On Tuesday, Turkish-backed Islamist militants changed the names of two squares in the Kurdish-majority city of Afrin. The Newruz Sq. and Kawa Sq. were renamed “Salah a-Deen al-Ayoubi Sq.” and “Martyrs’ Sq.”
“It’s unclear whether this is an initiative by the administration of Afrin or just some initiative by a local commander,” Elizabeth Tsurkov, a Research Fellow at the Forum for Regional Thinking, an Israeli think-tank, who specializes in Syria, told Kurdistan 24 on Tuesday
“Either way, the denial of Kurdish identity is widespread in Syria, partially due to decades of living under Ba’ath rule that attempted to Arabize the Kurds,” Tsurkov noted.
“Turkey, too, has an interest in presenting Afrin as an ethnically-mixed area and not one that used to have a clear Kurdish majority,” she added.
According to an Amnesty International report released this month, Turkish forces occupying Afrin are giving allied Syrian armed groups free rein to commit serious human rights abuses against civilians.
Ibrahim Murad, the representative of the Democratic Self-Administration of Rojava and Northern Syria in Germany, told Kurdistan 24 that Turkey aims to change the demography of northern Syria.
“But we as the Rojava and Northern Syrian representations in Germany and Europe work to expose and show Turkish practices to the world,” he stated.

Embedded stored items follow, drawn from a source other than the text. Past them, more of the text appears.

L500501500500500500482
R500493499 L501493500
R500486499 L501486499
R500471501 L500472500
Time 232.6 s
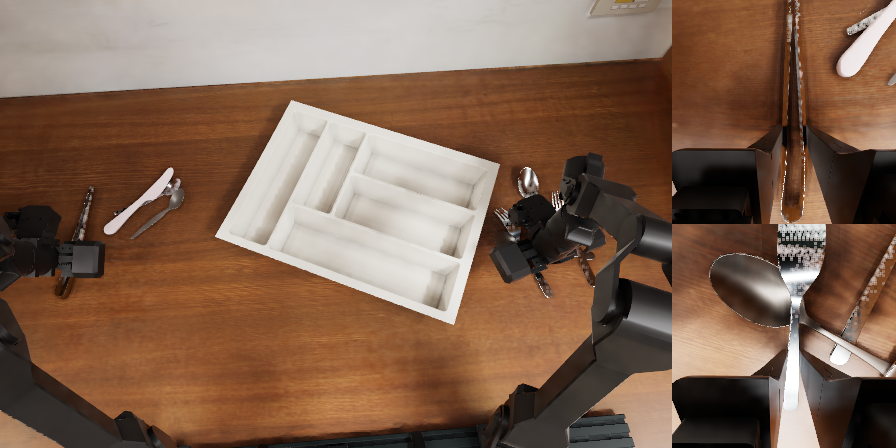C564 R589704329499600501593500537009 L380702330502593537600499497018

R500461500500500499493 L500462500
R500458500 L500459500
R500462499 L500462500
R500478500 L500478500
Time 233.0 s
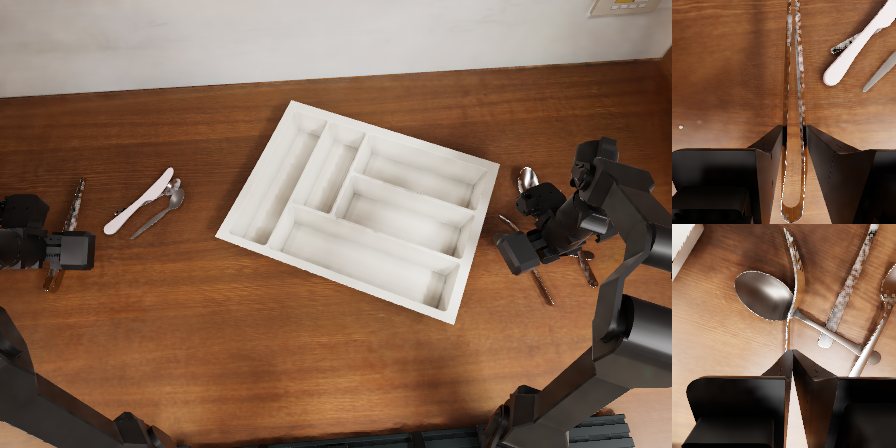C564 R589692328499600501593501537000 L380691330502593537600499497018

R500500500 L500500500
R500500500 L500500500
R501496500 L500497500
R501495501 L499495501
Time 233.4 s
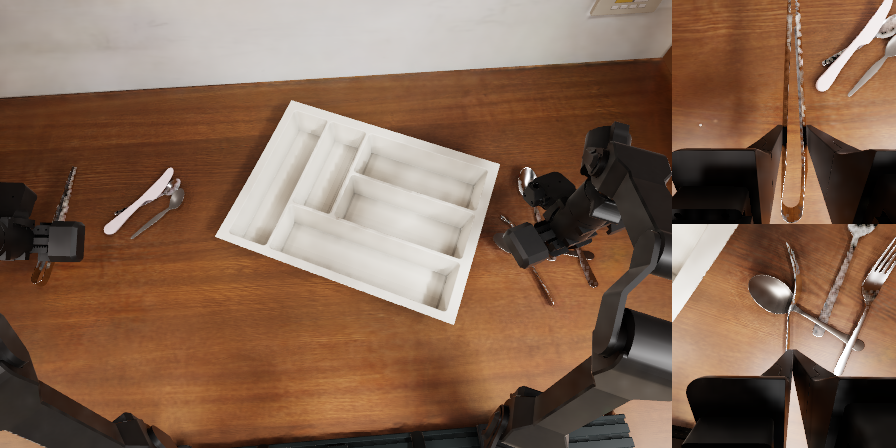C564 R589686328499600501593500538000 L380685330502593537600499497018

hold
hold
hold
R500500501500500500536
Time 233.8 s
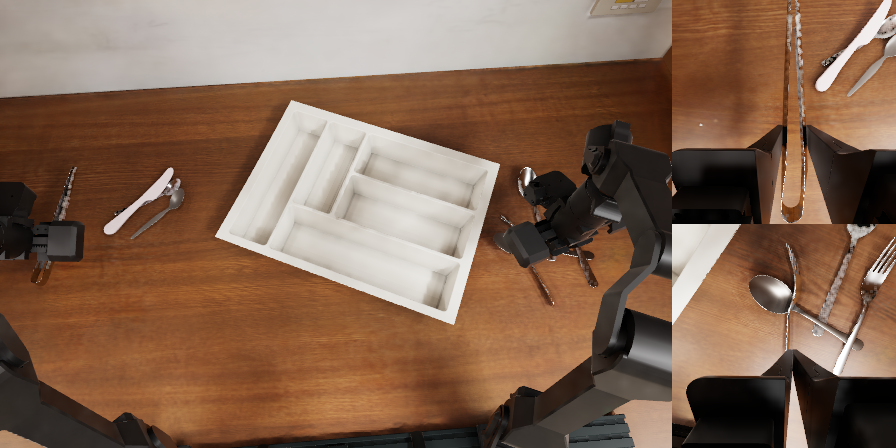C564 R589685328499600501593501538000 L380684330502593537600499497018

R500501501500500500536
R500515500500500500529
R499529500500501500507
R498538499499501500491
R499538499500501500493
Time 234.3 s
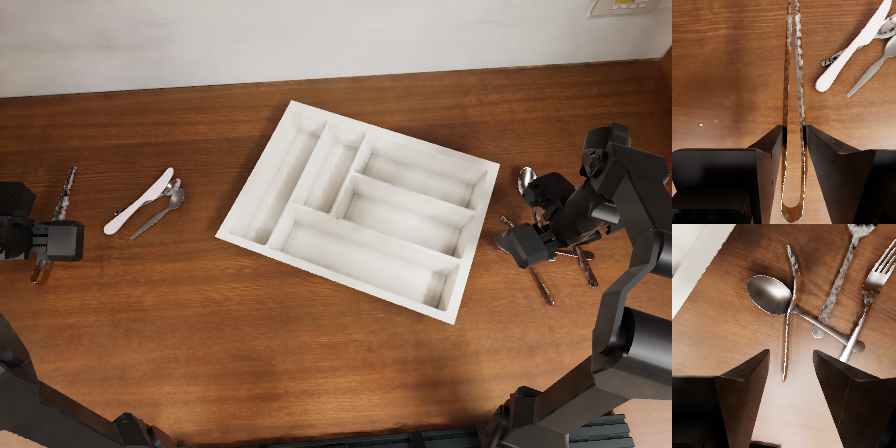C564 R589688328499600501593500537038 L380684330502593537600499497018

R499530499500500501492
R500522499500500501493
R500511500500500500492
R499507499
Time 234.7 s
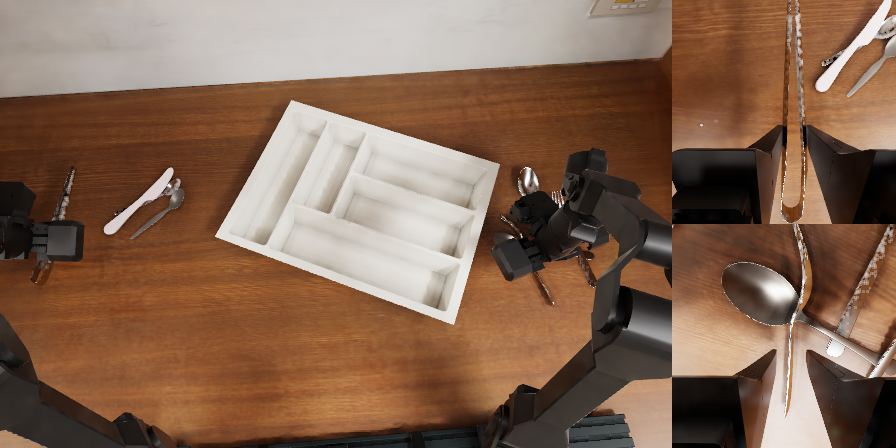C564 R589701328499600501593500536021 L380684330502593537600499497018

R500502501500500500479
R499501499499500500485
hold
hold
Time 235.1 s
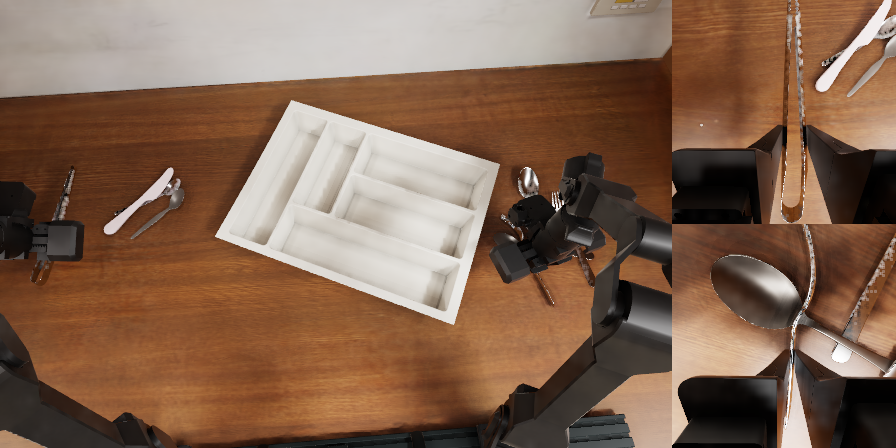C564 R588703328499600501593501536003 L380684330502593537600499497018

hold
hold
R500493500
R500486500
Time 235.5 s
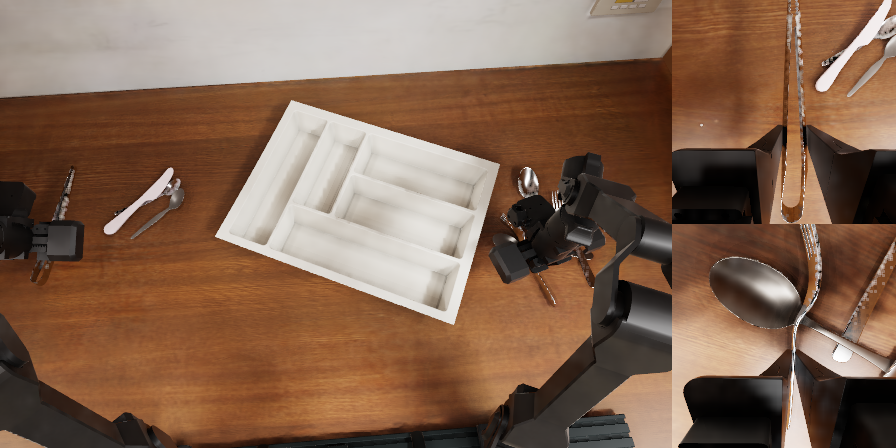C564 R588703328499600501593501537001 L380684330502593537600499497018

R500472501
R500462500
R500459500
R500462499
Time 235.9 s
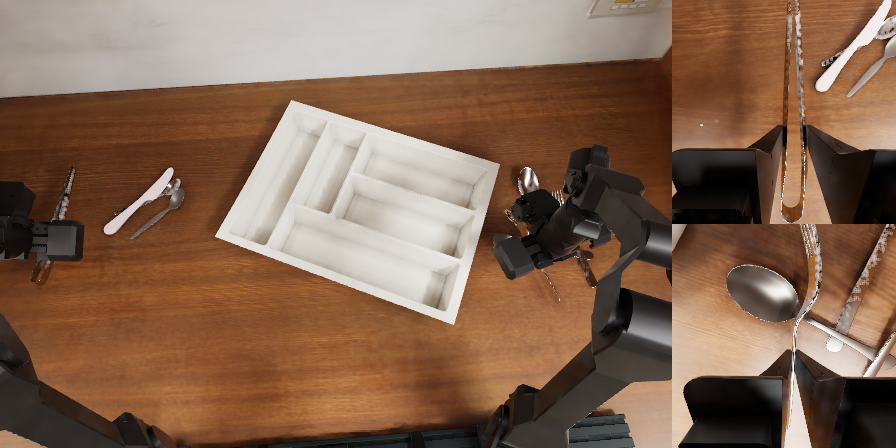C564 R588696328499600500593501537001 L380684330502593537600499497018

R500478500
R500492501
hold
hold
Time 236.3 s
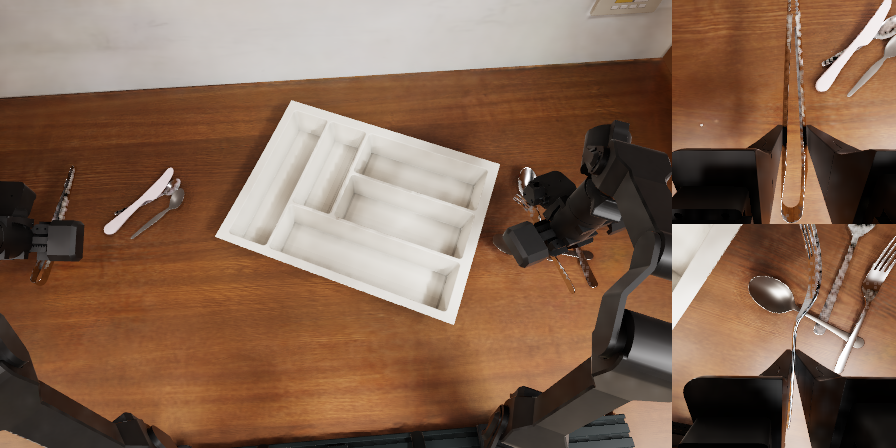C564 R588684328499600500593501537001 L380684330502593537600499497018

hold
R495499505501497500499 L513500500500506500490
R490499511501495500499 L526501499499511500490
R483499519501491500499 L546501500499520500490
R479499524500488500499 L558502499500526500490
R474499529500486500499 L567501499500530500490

Ilham Ahmed, the co-head of the Syrian Democratic Council (SDC), told Kurdistan 24 Turkish-backed militants continue to carry out human rights violations.
“There are a lot of violations like cutting trees, burning forests, destroying villages, kidnapping people, and even raping people.”
Until now, the world has not paid enough attention to the situation of the people of Afrin, unlike in the city of Daraa that was captured by the Syrian government in July, she added.
Although the Kurds lost Afrin to Turkey and Syrian rebels on March 18 as a result of the Olive Branch Operation, the People’s Protection Units (YPG) say they will continue their resistance, targeting rebel forces backed and settled by Turkey in the former Kurdish-held enclave.